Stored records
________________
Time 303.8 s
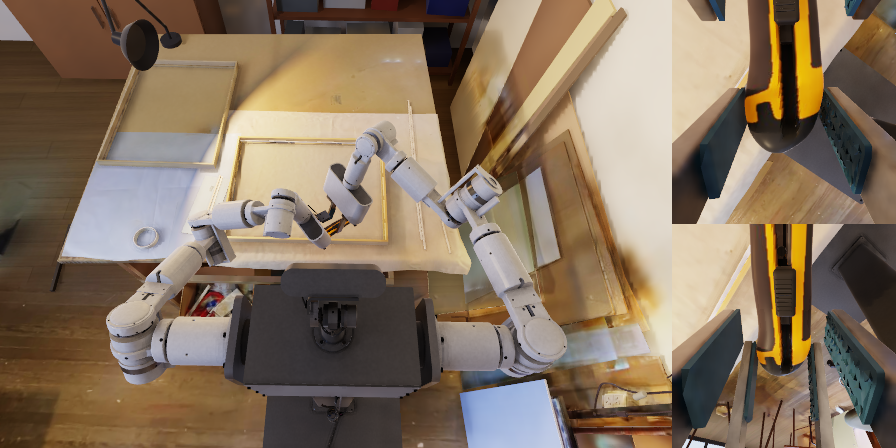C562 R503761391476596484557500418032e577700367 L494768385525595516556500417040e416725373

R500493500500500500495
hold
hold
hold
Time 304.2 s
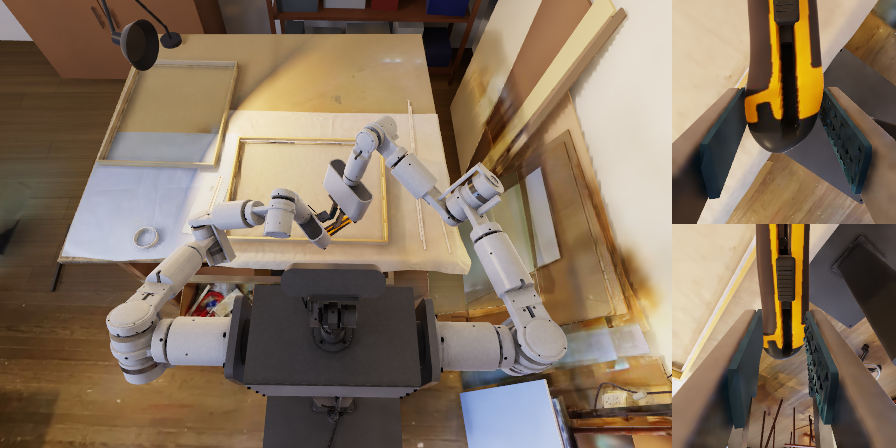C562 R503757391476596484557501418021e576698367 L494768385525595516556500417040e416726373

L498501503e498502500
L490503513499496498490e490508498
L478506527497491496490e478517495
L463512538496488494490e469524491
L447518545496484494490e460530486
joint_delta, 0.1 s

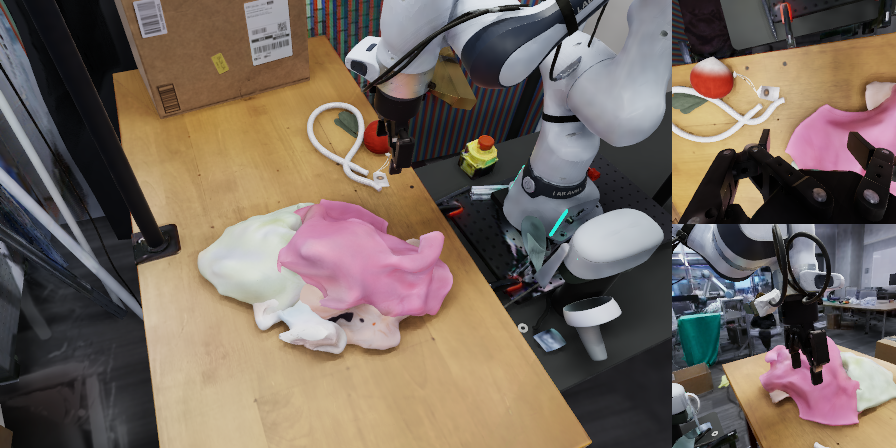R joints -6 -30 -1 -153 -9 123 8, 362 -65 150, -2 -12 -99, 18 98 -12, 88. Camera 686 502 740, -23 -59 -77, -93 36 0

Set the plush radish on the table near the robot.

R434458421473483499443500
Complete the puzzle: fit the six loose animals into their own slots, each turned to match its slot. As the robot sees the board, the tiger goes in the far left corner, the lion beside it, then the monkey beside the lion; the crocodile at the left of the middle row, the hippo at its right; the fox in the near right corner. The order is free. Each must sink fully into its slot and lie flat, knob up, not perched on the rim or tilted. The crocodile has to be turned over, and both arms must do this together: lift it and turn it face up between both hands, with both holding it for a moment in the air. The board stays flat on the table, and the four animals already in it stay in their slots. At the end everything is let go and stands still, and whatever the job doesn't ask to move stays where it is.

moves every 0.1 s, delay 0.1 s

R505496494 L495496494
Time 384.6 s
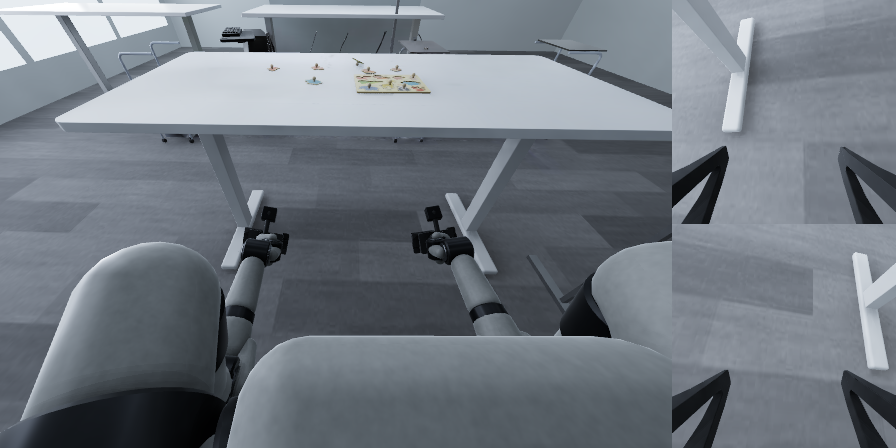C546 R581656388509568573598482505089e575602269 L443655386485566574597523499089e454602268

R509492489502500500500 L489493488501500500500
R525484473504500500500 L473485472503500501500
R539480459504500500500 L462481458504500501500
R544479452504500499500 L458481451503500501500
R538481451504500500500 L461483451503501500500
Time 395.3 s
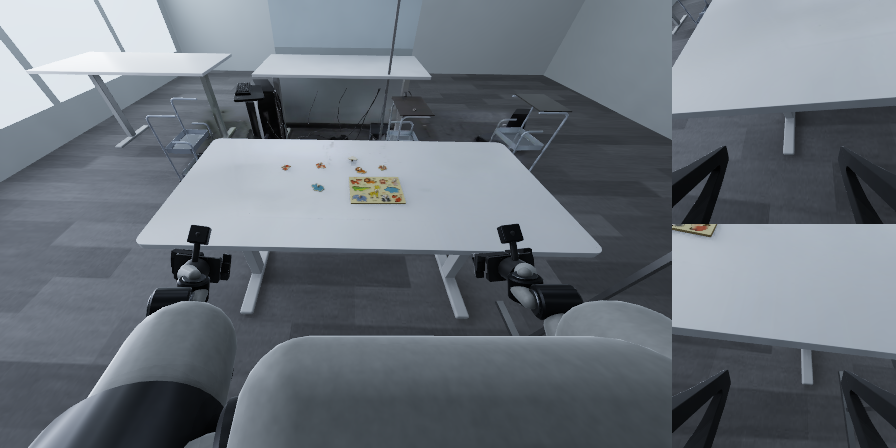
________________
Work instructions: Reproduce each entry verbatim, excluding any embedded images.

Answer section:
Time 303.8 s
C562 R503761391476596484557500418032e577700367 L494768385525595516556500417040e416725373

R500493500500500500495
hold
hold
hold
Time 304.2 s
C562 R503757391476596484557501418021e576698367 L494768385525595516556500417040e416726373

L498501503e498502500
L490503513499496498490e490508498
L478506527497491496490e478517495
L463512538496488494490e469524491
L447518545496484494490e460530486
joint_delta, 0.1 s

R joints -6 -30 -1 -153 -9 123 8, 362 -65 150, -2 -12 -99, 18 98 -12, 88. Camera 686 502 740, -23 -59 -77, -93 36 0

Set the plush radish on the table near the robot.

R434458421473483499443500
Complete the puzzle: fit the six loose animals into their own slots, each turned to match its slot. As the robot sees the board, the tiger goes in the far left corner, the lion beside it, then the monkey beside the lion; the crocodile at the left of the middle row, the hippo at its right; the fox in the near right corner. The order is free. Each must sink fully into its slot and lie flat, knob up, not perched on the rim or tilted. The crocodile has to be turned over, and both arms must do this together: lift it and turn it face up between both hands, with both holding it for a moment in the air. The board stays flat on the table, and the four animals already in it stay in their slots. At the end everything is let go and stands still, and whatever the job doesn't ask to move stays where it is.

moves every 0.1 s, delay 0.1 s

R505496494 L495496494
Time 384.6 s
C546 R581656388509568573598482505089e575602269 L443655386485566574597523499089e454602268

R509492489502500500500 L489493488501500500500
R525484473504500500500 L473485472503500501500
R539480459504500500500 L462481458504500501500
R544479452504500499500 L458481451503500501500
R538481451504500500500 L461483451503501500500
Time 395.3 s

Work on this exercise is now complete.